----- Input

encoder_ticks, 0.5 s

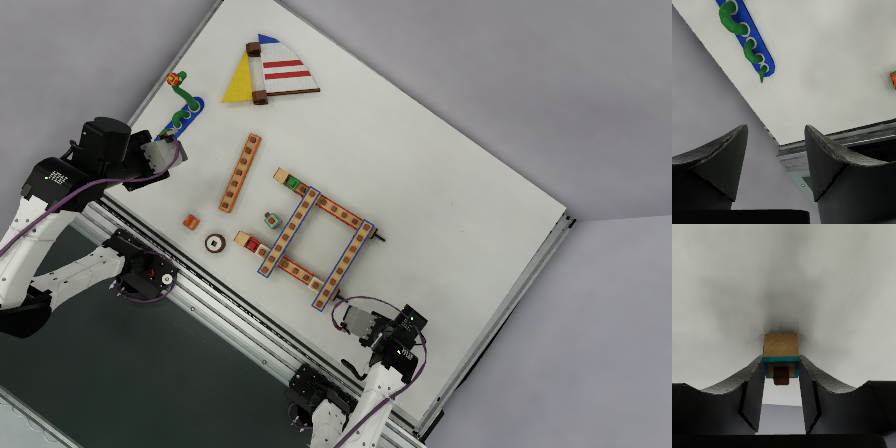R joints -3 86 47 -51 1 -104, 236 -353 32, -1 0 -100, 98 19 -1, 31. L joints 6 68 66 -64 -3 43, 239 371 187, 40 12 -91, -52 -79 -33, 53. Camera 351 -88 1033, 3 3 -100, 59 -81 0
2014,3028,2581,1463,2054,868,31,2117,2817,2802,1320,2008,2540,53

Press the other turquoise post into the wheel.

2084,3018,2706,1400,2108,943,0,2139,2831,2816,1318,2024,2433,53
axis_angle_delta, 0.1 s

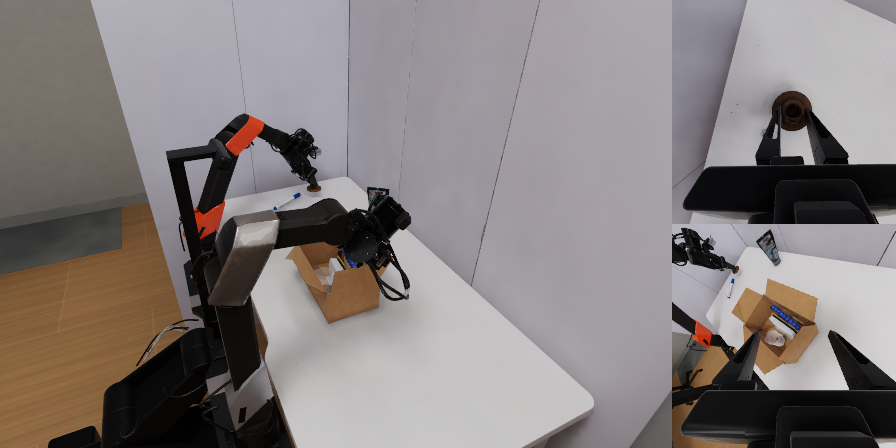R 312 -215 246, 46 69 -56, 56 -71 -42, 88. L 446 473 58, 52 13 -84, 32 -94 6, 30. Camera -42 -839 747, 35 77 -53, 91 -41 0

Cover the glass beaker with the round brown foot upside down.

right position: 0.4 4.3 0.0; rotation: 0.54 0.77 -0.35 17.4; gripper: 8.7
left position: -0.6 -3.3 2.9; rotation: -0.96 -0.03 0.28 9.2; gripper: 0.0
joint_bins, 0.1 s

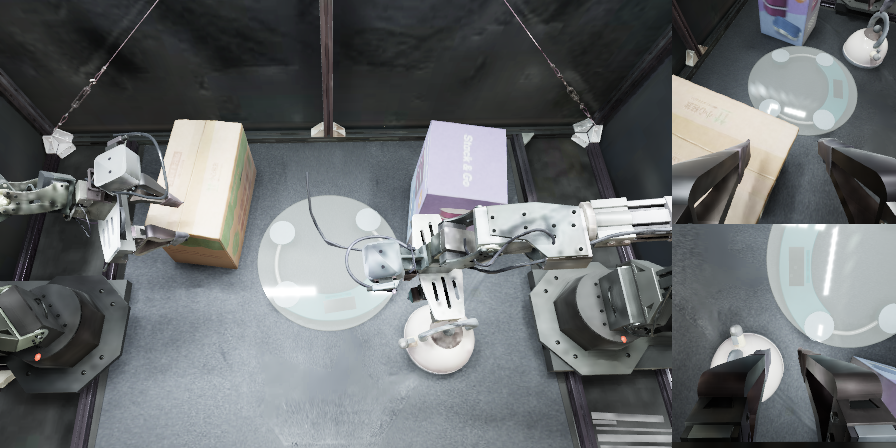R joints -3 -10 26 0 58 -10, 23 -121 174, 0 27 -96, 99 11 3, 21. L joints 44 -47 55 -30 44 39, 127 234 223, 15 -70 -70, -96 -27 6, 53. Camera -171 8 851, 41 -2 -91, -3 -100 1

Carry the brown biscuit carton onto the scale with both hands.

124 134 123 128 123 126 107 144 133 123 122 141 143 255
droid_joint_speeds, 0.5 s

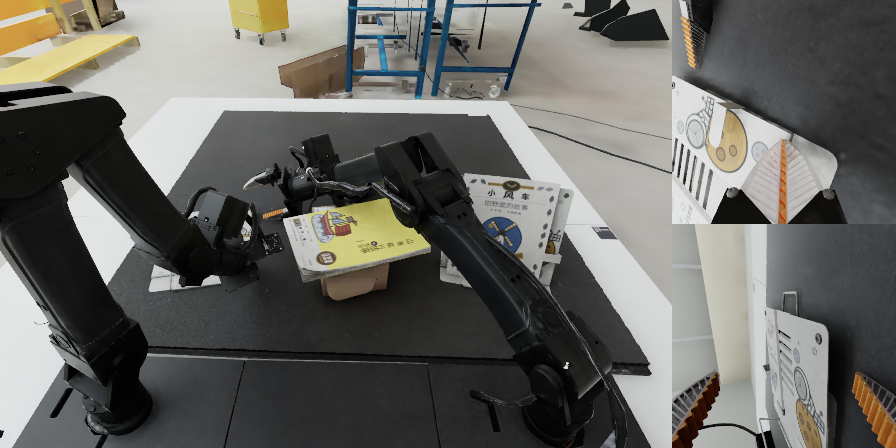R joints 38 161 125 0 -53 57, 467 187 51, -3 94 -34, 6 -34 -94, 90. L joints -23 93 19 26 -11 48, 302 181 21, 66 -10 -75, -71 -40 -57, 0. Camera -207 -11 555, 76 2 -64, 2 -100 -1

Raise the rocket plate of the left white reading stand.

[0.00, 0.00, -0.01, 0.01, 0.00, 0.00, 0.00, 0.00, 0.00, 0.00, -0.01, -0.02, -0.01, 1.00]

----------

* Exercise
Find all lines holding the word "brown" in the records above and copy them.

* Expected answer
Cover the glass beaker with the round brown foot upside down.
Carry the brown biscuit carton onto the scale with both hands.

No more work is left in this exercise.